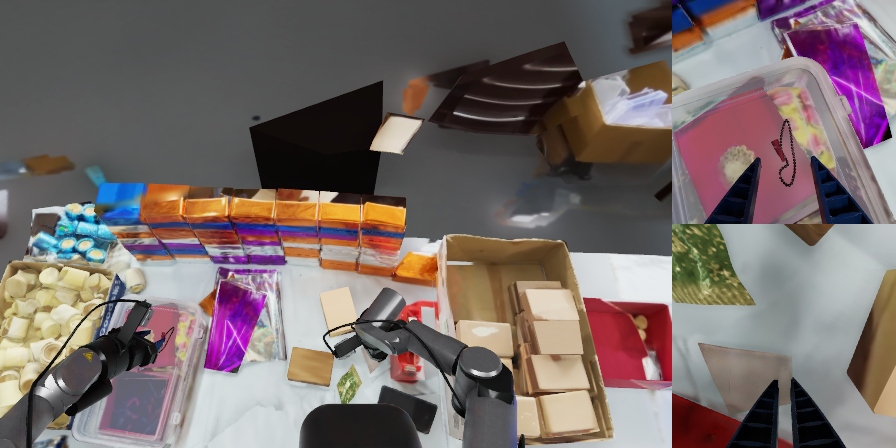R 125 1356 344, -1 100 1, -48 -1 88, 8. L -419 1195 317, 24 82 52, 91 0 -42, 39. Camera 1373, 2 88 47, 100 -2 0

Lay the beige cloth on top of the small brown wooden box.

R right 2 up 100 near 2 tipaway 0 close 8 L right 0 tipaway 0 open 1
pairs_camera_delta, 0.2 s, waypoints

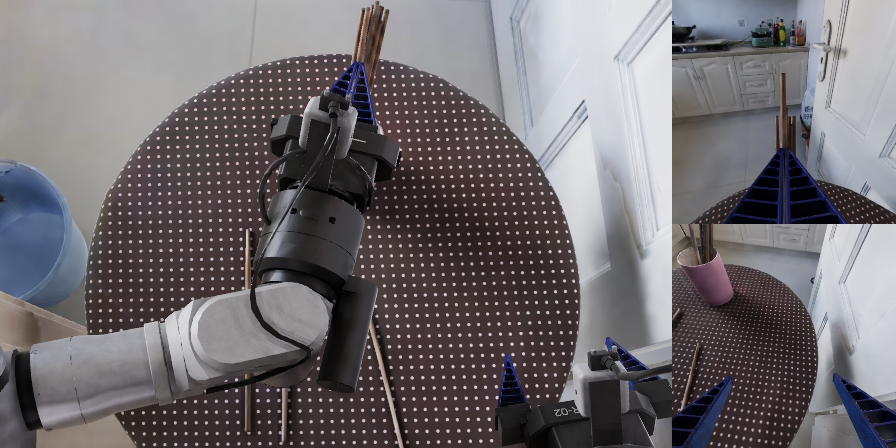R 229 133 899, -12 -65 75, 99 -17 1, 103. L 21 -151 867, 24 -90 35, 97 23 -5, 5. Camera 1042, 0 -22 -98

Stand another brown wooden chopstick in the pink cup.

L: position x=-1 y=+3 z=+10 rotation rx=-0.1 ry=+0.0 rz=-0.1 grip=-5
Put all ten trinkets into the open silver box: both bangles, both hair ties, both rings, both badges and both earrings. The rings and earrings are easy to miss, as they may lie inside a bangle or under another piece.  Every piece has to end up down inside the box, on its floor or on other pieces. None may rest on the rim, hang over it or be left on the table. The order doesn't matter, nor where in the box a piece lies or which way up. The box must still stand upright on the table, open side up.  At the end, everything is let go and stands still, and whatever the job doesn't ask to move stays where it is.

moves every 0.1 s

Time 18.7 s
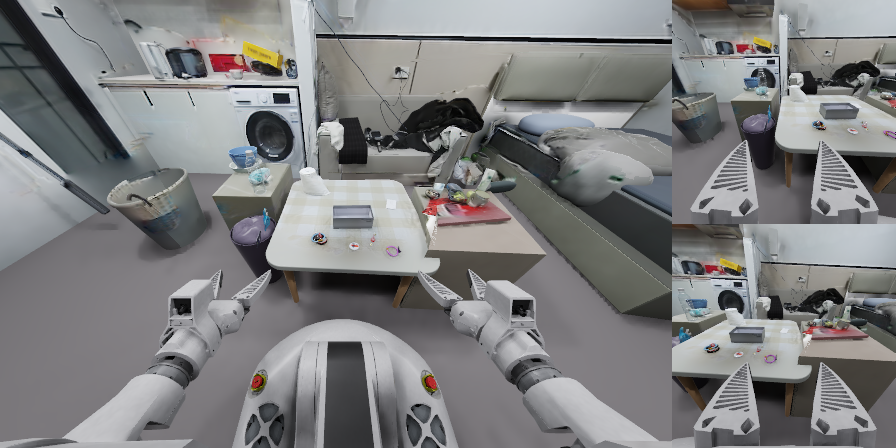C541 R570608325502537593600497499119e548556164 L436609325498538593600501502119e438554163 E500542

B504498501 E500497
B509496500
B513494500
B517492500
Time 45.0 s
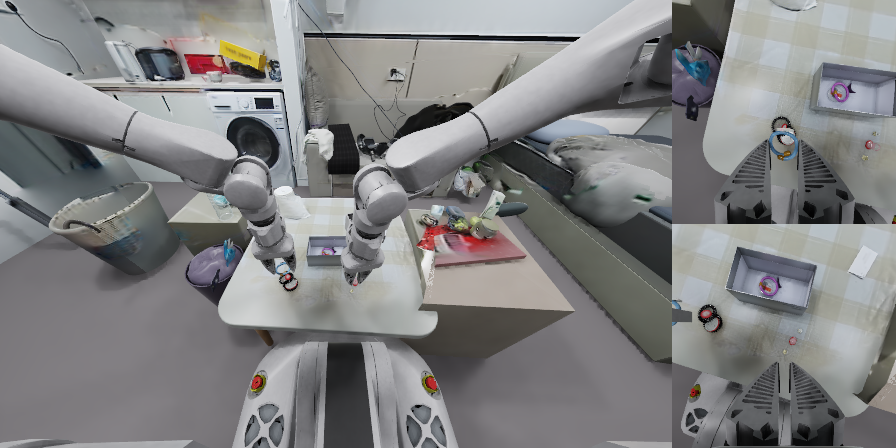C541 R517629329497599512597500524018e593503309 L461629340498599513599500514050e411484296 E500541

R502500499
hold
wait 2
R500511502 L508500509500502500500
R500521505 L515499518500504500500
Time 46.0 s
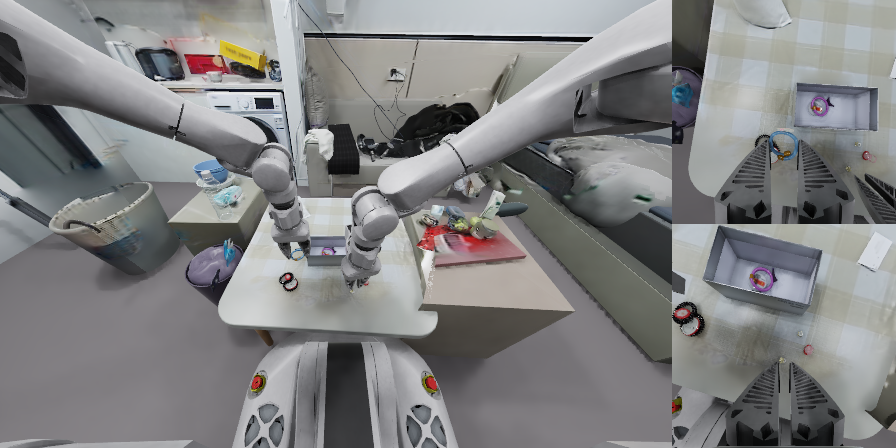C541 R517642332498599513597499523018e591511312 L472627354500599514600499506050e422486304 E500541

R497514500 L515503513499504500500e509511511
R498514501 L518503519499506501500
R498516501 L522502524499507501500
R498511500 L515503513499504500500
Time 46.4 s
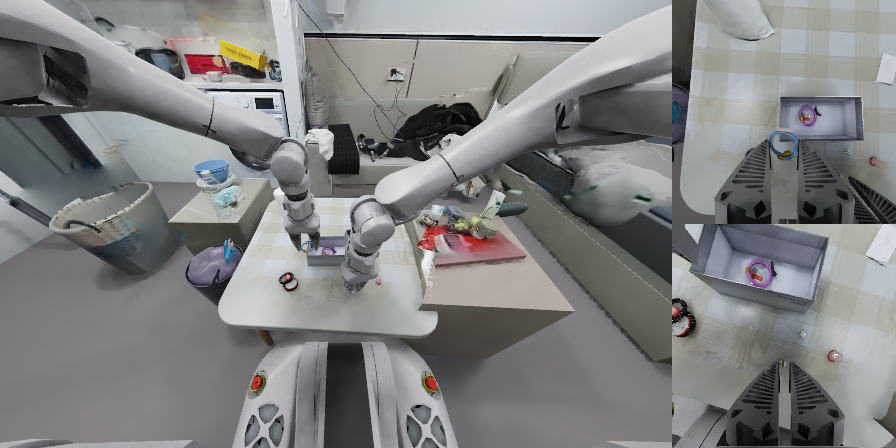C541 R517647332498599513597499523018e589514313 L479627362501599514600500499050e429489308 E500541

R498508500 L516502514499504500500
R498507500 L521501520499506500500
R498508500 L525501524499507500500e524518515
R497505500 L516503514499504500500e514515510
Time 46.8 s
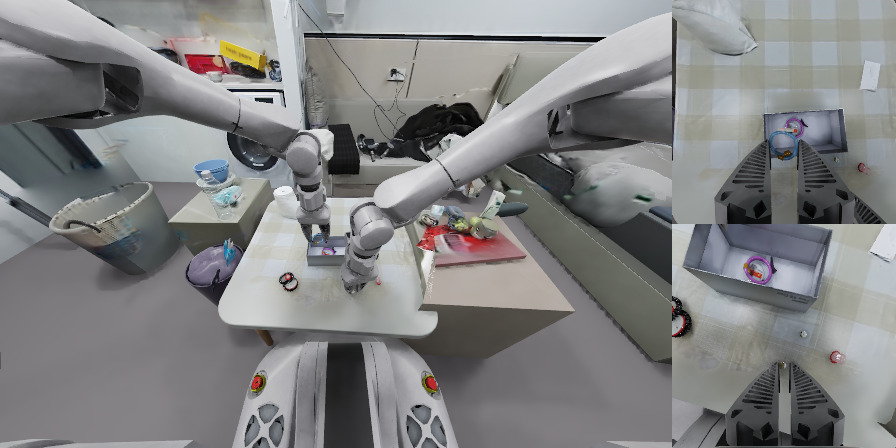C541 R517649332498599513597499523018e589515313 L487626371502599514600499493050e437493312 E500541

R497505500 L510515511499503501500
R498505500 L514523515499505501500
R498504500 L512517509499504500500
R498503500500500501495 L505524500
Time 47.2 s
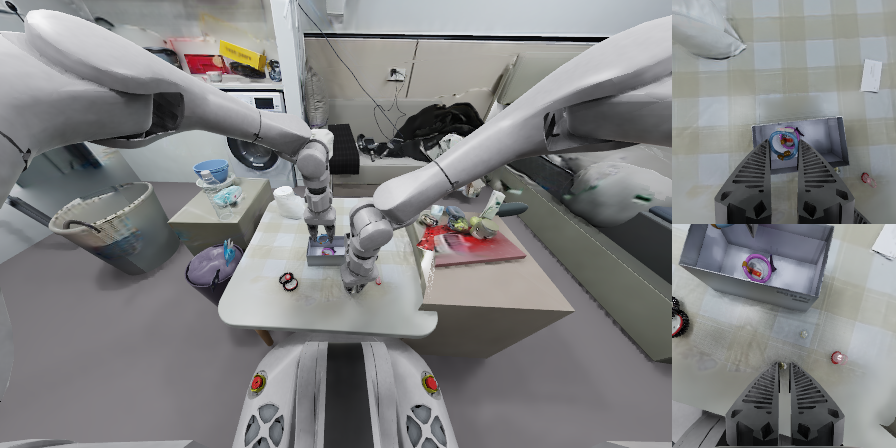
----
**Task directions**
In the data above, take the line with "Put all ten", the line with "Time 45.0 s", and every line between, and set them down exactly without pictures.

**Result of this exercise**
Put all ten trinkets into the open silver box: both bangles, both hair ties, both rings, both badges and both earrings. The rings and earrings are easy to miss, as they may lie inside a bangle or under another piece.  Every piece has to end up down inside the box, on its floor or on other pieces. None may rest on the rim, hang over it or be left on the table. The order doesn't matter, nor where in the box a piece lies or which way up. The box must still stand upright on the table, open side up.  At the end, everything is let go and stands still, and whatever the job doesn't ask to move stays where it is.

moves every 0.1 s

Time 18.7 s
C541 R570608325502537593600497499119e548556164 L436609325498538593600501502119e438554163 E500542

B504498501 E500497
B509496500
B513494500
B517492500
Time 45.0 s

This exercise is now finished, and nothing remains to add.